Thursday, March 7, 2019

Happy 90th Frank Owen Goldberg

Stata Building, MIT, Boston, MA

One week ago today, on February 28, Frank Owen Goldberg celebrated his 90th birthday.

"Who the hell is Frank Goldberg?"  you might well ask.  It could be that you know him better by his adopted name - Frank Gehry - the renowned Canadian-American architect.  Ostensibly the best known architect of our time, Gehry's name is synonymous with the unorthodox - some would say the outrageous - materials, shapes and forms used in his building designs.

Born on February 28, 1929 Gehry graduated from USC and the Harvard Graduate School of Design before embarking on what would become a historic but wildly controversial career as an architect.  He emerged as a prominent figure in the Deconstructivist movement which eschewed the prevailing principle that form must always follow function - or even be related to it some way.  According to ArchDaily, the architectural weblog, Gehry expresses this aesthetic "in titanium-clad undulating envelopes, perplexing volumes and aesthetically discordant detailing."

Gehry's first brush with fame came after he remodeled his Santa Monica residence, shrouding the original bungalow in chain link, plywood and glass geometric forms.  This early unorthodoxy foreshadowed the unconventional use of materials and shapes that would become the hallmark of his later building style.  The remodeling effort was met with cheers ... and jeers.

This early bipolar reaction to his remodeled home also foreshadowed his simultaneous ascension to the top of critic's 'Best" and "Worst" Architect lists.  You see, in addition to all the accolades, his work has also been criticized as being bizarre, impractical, overly costly, inefficient, wasteful of resources and functionally flawed.

As a self-proclaimed 'deconstructivist' architectural photographer interested in capturing and promoting artistic forms in the built environment without consideration for how they might relate to function, Gehry's work has had a strong appeal for me.  I have had the opportunity to photograph many of Gehry's buildings and will always seek opportunities to photograph more.  But it is not his architecture that I honor by commemorating his 90th birthday.  I am not qualified to comment other than to say what I like.

I celebrate his vision, his commitment to his art and to his tenacity in the face of criticism.
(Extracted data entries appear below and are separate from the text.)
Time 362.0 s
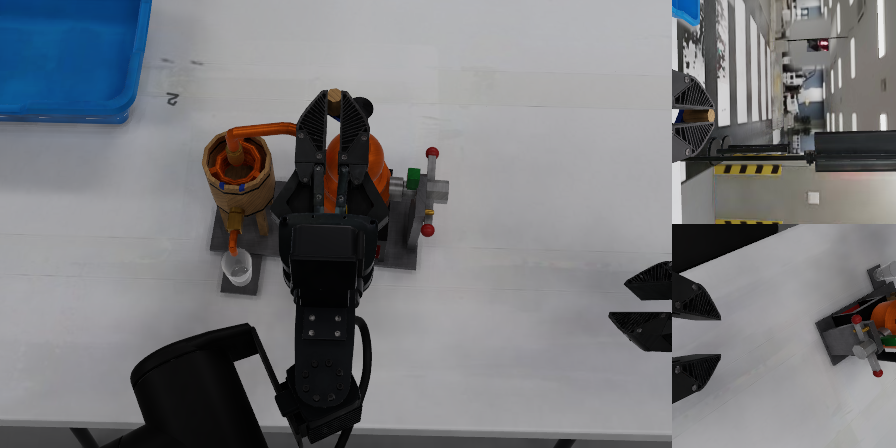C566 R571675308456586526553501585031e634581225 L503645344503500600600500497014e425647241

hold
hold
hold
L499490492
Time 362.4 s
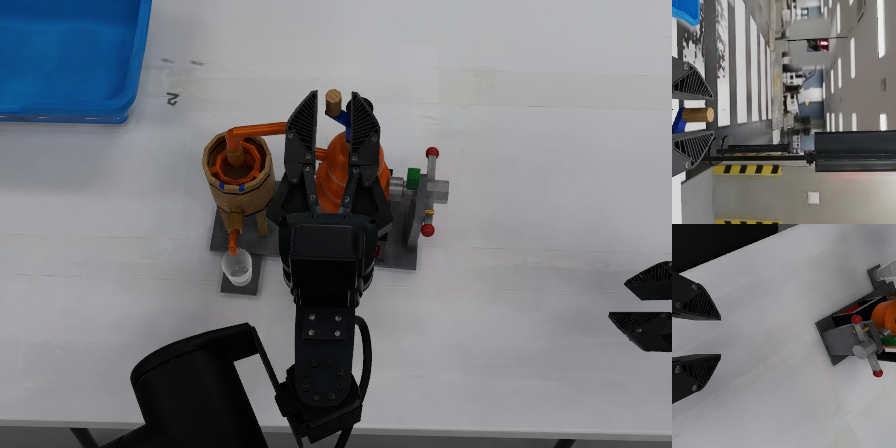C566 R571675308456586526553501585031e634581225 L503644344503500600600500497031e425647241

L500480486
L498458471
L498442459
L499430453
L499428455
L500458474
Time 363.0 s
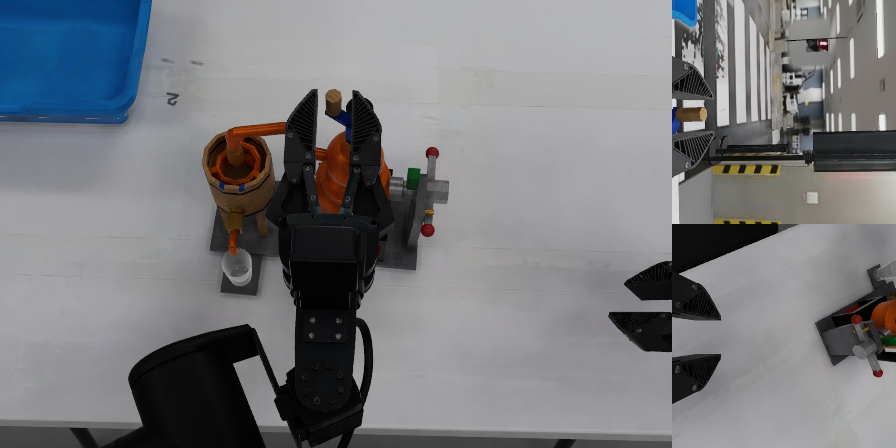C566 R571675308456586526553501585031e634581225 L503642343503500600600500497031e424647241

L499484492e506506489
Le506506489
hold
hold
That's something I struggle with.

In awarding Gehry the coveted Pritzker Architecture Prize in 1989 the jury commented that Gehry is
"Always open to experimentation, he has as well a sureness and maturity that resists, in the same way that Picasso did, being bound either by critical acceptance or his successes." 
Thanks for the inspiration.

In celebration I offer a collection of some my photos of Gehry's iconic architecture, including the Stata Building on the MIT campus (top), my most critically acclaimed photograph.

In you are interested in learning more about Gehry's work I've included this link to a slideshow of 31 of his buildings recently published in Architectural Digest.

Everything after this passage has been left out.